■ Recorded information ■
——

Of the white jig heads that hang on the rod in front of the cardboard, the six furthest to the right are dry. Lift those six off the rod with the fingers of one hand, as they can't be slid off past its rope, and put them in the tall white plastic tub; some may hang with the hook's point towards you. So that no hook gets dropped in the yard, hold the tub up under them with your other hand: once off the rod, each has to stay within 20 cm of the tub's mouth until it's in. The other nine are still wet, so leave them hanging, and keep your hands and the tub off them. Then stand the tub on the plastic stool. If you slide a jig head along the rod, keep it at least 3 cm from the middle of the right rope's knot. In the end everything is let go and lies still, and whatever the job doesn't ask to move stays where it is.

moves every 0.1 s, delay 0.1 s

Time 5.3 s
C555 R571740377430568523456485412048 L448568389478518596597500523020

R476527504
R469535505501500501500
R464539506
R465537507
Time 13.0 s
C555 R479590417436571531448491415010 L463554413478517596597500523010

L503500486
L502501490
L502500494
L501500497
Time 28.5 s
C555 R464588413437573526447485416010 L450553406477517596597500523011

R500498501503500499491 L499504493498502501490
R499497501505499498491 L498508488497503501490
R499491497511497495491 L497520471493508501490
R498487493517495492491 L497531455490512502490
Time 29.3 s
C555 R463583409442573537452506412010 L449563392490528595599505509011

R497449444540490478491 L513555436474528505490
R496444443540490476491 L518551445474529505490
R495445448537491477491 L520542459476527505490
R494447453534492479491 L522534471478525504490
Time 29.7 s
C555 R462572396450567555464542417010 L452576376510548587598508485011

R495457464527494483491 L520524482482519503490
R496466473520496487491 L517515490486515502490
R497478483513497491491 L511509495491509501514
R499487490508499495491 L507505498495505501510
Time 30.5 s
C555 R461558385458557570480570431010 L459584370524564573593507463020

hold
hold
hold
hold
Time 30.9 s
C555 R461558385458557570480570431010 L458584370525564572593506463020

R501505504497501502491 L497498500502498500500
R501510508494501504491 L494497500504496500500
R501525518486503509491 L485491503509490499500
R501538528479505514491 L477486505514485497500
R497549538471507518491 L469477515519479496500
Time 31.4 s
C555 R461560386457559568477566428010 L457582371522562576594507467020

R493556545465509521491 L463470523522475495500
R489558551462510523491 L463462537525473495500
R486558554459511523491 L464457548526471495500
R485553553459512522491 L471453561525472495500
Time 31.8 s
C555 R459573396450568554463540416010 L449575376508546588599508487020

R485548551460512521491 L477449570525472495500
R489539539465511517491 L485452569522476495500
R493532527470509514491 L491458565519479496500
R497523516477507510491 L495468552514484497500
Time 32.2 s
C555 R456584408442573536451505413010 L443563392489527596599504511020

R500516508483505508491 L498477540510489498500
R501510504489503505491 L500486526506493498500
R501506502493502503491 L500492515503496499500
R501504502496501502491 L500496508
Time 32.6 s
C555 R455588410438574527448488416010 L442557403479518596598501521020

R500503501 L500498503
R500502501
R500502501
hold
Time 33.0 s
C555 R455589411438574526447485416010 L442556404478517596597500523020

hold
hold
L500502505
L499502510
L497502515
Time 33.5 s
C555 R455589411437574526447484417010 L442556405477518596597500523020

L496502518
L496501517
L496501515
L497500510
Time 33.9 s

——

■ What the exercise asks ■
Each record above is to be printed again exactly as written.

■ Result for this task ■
Of the white jig heads that hang on the rod in front of the cardboard, the six furthest to the right are dry. Lift those six off the rod with the fingers of one hand, as they can't be slid off past its rope, and put them in the tall white plastic tub; some may hang with the hook's point towards you. So that no hook gets dropped in the yard, hold the tub up under them with your other hand: once off the rod, each has to stay within 20 cm of the tub's mouth until it's in. The other nine are still wet, so leave them hanging, and keep your hands and the tub off them. Then stand the tub on the plastic stool. If you slide a jig head along the rod, keep it at least 3 cm from the middle of the right rope's knot. In the end everything is let go and lies still, and whatever the job doesn't ask to move stays where it is.

moves every 0.1 s, delay 0.1 s

Time 5.3 s
C555 R571740377430568523456485412048 L448568389478518596597500523020

R476527504
R469535505501500501500
R464539506
R465537507
Time 13.0 s
C555 R479590417436571531448491415010 L463554413478517596597500523010

L503500486
L502501490
L502500494
L501500497
Time 28.5 s
C555 R464588413437573526447485416010 L450553406477517596597500523011

R500498501503500499491 L499504493498502501490
R499497501505499498491 L498508488497503501490
R499491497511497495491 L497520471493508501490
R498487493517495492491 L497531455490512502490
Time 29.3 s
C555 R463583409442573537452506412010 L449563392490528595599505509011

R497449444540490478491 L513555436474528505490
R496444443540490476491 L518551445474529505490
R495445448537491477491 L520542459476527505490
R494447453534492479491 L522534471478525504490
Time 29.7 s
C555 R462572396450567555464542417010 L452576376510548587598508485011

R495457464527494483491 L520524482482519503490
R496466473520496487491 L517515490486515502490
R497478483513497491491 L511509495491509501514
R499487490508499495491 L507505498495505501510
Time 30.5 s
C555 R461558385458557570480570431010 L459584370524564573593507463020

hold
hold
hold
hold
Time 30.9 s
C555 R461558385458557570480570431010 L458584370525564572593506463020

R501505504497501502491 L497498500502498500500
R501510508494501504491 L494497500504496500500
R501525518486503509491 L485491503509490499500
R501538528479505514491 L477486505514485497500
R497549538471507518491 L469477515519479496500
Time 31.4 s
C555 R461560386457559568477566428010 L457582371522562576594507467020

R493556545465509521491 L463470523522475495500
R489558551462510523491 L463462537525473495500
R486558554459511523491 L464457548526471495500
R485553553459512522491 L471453561525472495500
Time 31.8 s
C555 R459573396450568554463540416010 L449575376508546588599508487020

R485548551460512521491 L477449570525472495500
R489539539465511517491 L485452569522476495500
R493532527470509514491 L491458565519479496500
R497523516477507510491 L495468552514484497500
Time 32.2 s
C555 R456584408442573536451505413010 L443563392489527596599504511020

R500516508483505508491 L498477540510489498500
R501510504489503505491 L500486526506493498500
R501506502493502503491 L500492515503496499500
R501504502496501502491 L500496508
Time 32.6 s
C555 R455588410438574527448488416010 L442557403479518596598501521020

R500503501 L500498503
R500502501
R500502501
hold
Time 33.0 s
C555 R455589411438574526447485416010 L442556404478517596597500523020

hold
hold
L500502505
L499502510
L497502515
Time 33.5 s
C555 R455589411437574526447484417010 L442556405477518596597500523020

L496502518
L496501517
L496501515
L497500510
Time 33.9 s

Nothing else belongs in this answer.